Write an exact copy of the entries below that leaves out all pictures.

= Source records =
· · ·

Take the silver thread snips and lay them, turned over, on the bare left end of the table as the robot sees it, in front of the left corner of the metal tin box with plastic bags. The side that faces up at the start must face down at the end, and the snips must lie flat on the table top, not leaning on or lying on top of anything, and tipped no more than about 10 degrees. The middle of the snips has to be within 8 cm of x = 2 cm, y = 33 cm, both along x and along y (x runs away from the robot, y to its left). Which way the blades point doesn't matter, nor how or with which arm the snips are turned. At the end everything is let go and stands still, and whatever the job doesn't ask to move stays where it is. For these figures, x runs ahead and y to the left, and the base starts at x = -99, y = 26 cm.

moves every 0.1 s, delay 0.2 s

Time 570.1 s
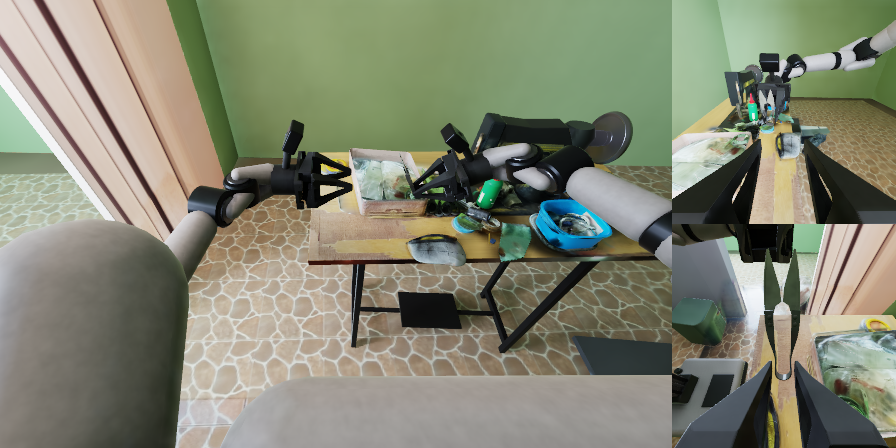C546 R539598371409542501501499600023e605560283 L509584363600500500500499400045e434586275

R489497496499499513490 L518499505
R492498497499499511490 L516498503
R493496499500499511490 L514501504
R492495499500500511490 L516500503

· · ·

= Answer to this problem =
Take the silver thread snips and lay them, turned over, on the bare left end of the table as the robot sees it, in front of the left corner of the metal tin box with plastic bags. The side that faces up at the start must face down at the end, and the snips must lie flat on the table top, not leaning on or lying on top of anything, and tipped no more than about 10 degrees. The middle of the snips has to be within 8 cm of x = 2 cm, y = 33 cm, both along x and along y (x runs away from the robot, y to its left). Which way the blades point doesn't matter, nor how or with which arm the snips are turned. At the end everything is let go and stands still, and whatever the job doesn't ask to move stays where it is. For these figures, x runs ahead and y to the left, and the base starts at x = -99, y = 26 cm.

moves every 0.1 s, delay 0.2 s

Time 570.1 s
C546 R539598371409542501501499600023e605560283 L509584363600500500500499400045e434586275

R489497496499499513490 L518499505
R492498497499499511490 L516498503
R493496499500499511490 L514501504
R492495499500500511490 L516500503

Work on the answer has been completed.